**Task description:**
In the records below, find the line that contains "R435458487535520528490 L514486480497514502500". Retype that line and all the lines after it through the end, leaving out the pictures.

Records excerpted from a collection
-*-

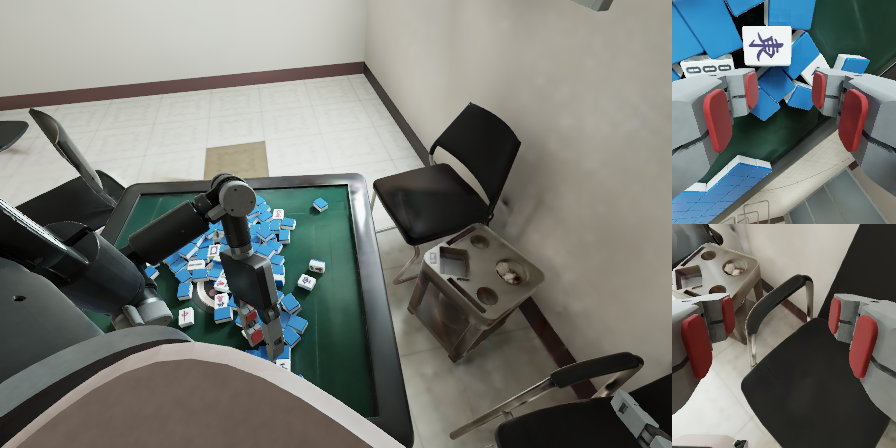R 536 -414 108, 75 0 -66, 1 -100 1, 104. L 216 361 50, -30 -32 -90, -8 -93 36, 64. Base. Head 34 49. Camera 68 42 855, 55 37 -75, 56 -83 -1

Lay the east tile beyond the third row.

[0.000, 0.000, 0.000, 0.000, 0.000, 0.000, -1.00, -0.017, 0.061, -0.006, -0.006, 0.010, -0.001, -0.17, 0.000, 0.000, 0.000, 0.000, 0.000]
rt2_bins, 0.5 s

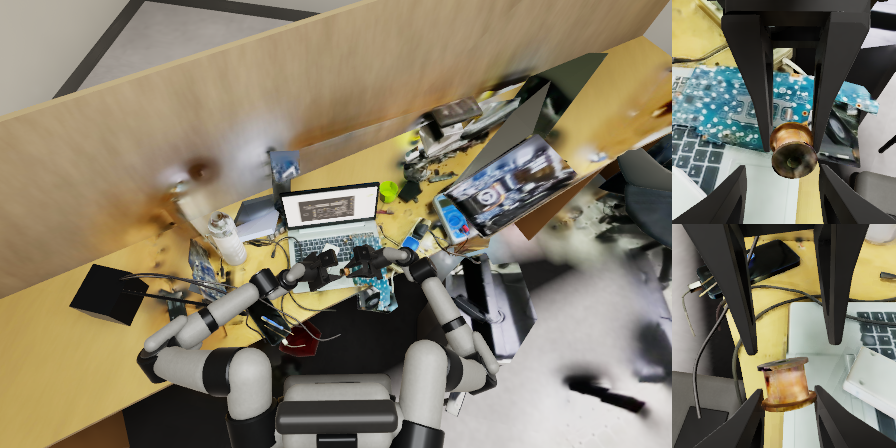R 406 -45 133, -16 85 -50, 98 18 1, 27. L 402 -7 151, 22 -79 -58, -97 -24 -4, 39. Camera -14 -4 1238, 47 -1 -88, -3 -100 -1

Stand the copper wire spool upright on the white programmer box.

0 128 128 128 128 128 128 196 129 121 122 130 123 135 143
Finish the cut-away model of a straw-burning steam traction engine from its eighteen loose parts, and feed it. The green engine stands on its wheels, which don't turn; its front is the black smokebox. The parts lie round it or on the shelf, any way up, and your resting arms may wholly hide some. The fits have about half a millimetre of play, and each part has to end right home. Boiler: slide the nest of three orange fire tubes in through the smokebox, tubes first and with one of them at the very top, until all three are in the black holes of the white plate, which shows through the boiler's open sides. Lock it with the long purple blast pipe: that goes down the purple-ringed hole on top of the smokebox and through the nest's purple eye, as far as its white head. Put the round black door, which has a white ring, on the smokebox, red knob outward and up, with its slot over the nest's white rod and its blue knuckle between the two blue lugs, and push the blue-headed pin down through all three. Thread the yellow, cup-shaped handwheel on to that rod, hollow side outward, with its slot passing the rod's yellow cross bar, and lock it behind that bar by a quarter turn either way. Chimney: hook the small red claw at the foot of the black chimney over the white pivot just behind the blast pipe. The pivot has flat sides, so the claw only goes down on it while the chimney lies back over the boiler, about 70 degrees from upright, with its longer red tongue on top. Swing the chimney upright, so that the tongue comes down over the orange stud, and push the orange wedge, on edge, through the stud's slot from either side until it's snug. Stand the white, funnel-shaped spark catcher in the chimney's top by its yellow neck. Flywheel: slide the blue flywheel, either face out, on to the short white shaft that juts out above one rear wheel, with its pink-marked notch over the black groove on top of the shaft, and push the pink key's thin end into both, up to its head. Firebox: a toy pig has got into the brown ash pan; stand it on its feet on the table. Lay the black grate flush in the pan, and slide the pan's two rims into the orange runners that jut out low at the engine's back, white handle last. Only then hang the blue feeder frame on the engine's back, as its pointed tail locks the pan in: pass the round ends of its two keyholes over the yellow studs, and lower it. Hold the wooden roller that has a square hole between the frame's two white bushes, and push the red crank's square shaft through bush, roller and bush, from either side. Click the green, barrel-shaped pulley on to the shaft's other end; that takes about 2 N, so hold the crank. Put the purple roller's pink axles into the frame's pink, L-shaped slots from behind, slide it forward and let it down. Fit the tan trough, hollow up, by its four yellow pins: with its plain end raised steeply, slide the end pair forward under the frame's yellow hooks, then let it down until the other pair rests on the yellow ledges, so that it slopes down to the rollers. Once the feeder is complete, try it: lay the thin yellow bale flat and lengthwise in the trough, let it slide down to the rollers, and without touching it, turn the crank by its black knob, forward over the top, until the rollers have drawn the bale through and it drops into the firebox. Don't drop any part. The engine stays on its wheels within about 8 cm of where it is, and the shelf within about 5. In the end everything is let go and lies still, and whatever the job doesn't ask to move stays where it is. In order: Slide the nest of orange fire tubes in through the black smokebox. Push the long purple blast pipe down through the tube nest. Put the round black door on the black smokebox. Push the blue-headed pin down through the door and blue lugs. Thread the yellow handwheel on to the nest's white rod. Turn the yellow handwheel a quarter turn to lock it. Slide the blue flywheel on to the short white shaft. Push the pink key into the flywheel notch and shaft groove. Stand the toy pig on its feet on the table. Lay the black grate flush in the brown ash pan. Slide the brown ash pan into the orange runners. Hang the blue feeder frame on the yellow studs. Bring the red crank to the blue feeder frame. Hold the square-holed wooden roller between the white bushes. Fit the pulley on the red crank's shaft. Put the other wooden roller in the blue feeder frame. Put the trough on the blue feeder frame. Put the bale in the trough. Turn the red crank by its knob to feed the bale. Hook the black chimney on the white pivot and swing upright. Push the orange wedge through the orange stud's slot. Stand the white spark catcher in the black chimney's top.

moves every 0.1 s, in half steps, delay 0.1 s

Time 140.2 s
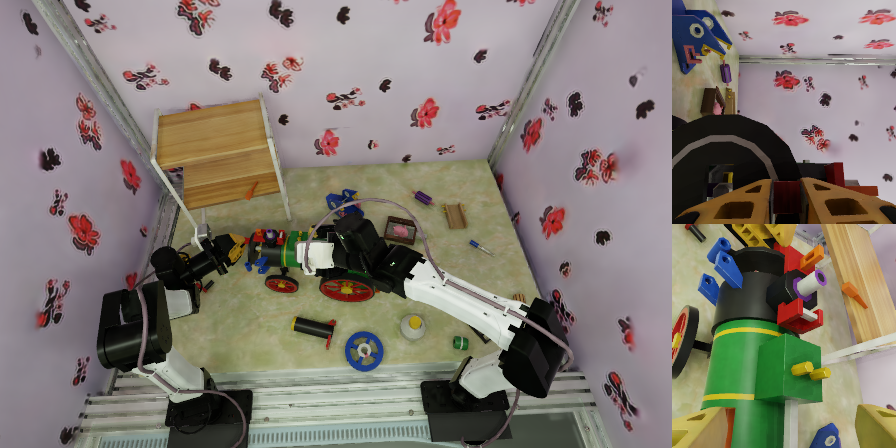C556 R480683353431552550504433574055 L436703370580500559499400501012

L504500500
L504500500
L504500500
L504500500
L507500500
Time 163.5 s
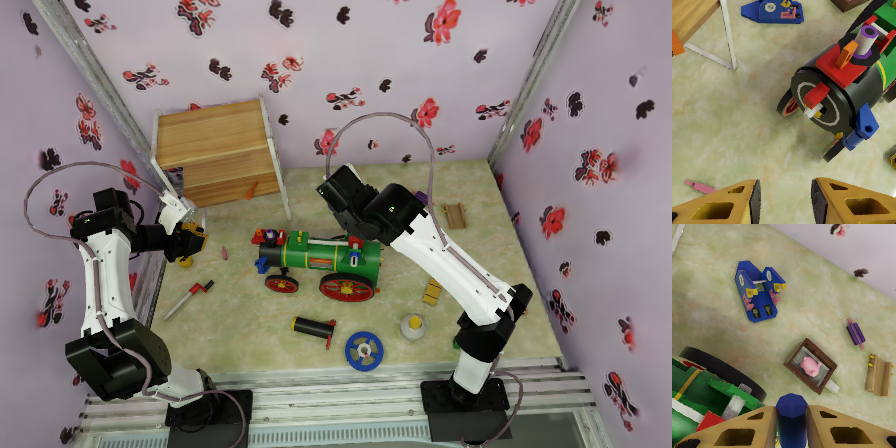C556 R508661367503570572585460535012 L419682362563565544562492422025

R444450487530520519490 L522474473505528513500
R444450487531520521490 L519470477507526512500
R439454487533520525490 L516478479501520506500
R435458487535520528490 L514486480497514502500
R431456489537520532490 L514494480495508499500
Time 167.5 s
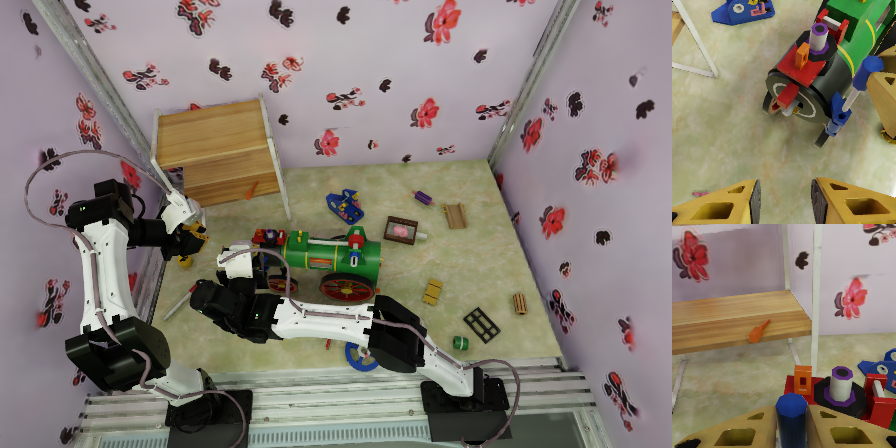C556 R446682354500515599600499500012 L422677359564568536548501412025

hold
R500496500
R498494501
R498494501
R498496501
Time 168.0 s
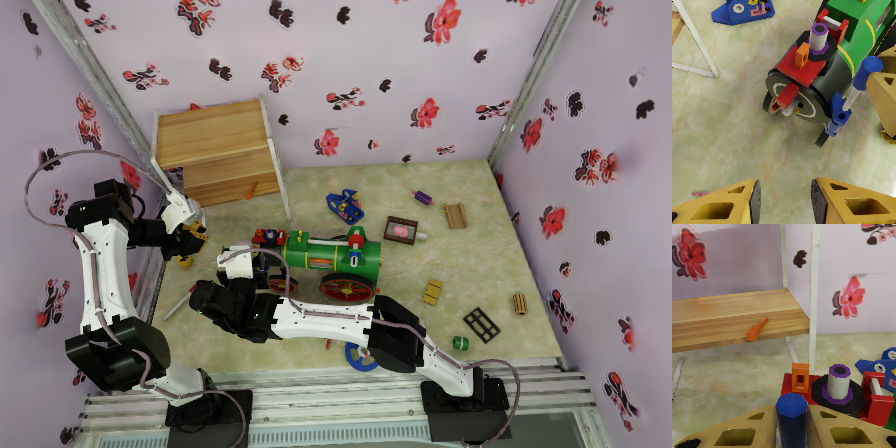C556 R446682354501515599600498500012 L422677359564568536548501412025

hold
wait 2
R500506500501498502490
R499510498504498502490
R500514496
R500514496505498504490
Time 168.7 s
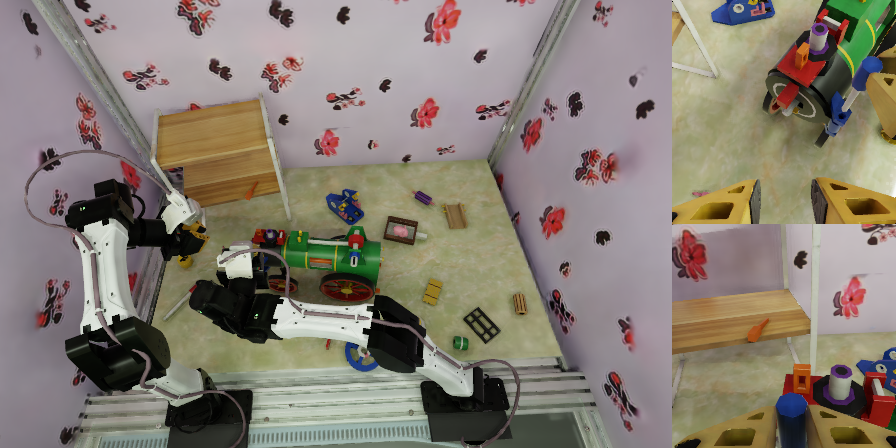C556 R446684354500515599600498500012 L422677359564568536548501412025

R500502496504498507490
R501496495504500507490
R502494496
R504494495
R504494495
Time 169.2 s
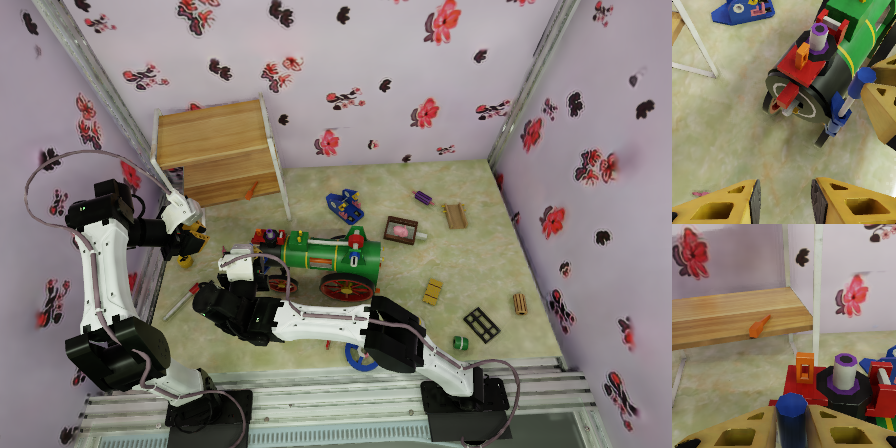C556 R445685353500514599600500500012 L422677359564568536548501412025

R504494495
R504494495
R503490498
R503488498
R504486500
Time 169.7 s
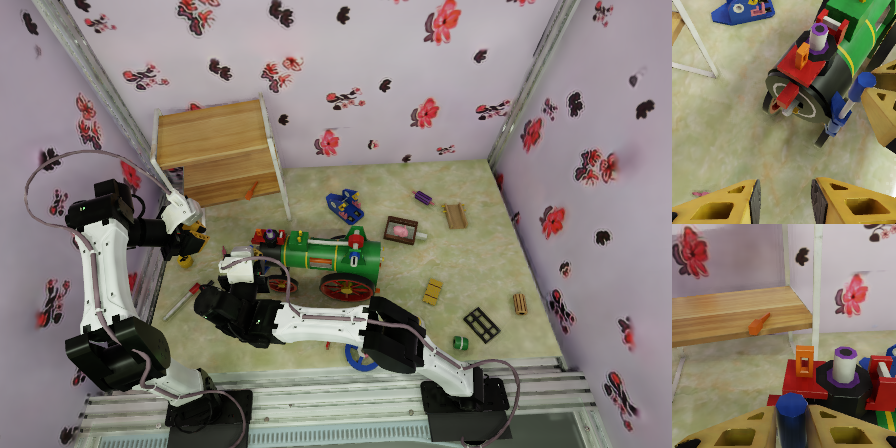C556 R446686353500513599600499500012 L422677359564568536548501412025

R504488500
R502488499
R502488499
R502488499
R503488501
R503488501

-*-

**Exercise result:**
R435458487535520528490 L514486480497514502500
R431456489537520532490 L514494480495508499500
Time 167.5 s
C556 R446682354500515599600499500012 L422677359564568536548501412025

hold
R500496500
R498494501
R498494501
R498496501
Time 168.0 s
C556 R446682354501515599600498500012 L422677359564568536548501412025

hold
wait 2
R500506500501498502490
R499510498504498502490
R500514496
R500514496505498504490
Time 168.7 s
C556 R446684354500515599600498500012 L422677359564568536548501412025

R500502496504498507490
R501496495504500507490
R502494496
R504494495
R504494495
Time 169.2 s
C556 R445685353500514599600500500012 L422677359564568536548501412025

R504494495
R504494495
R503490498
R503488498
R504486500
Time 169.7 s
C556 R446686353500513599600499500012 L422677359564568536548501412025

R504488500
R502488499
R502488499
R502488499
R503488501
R503488501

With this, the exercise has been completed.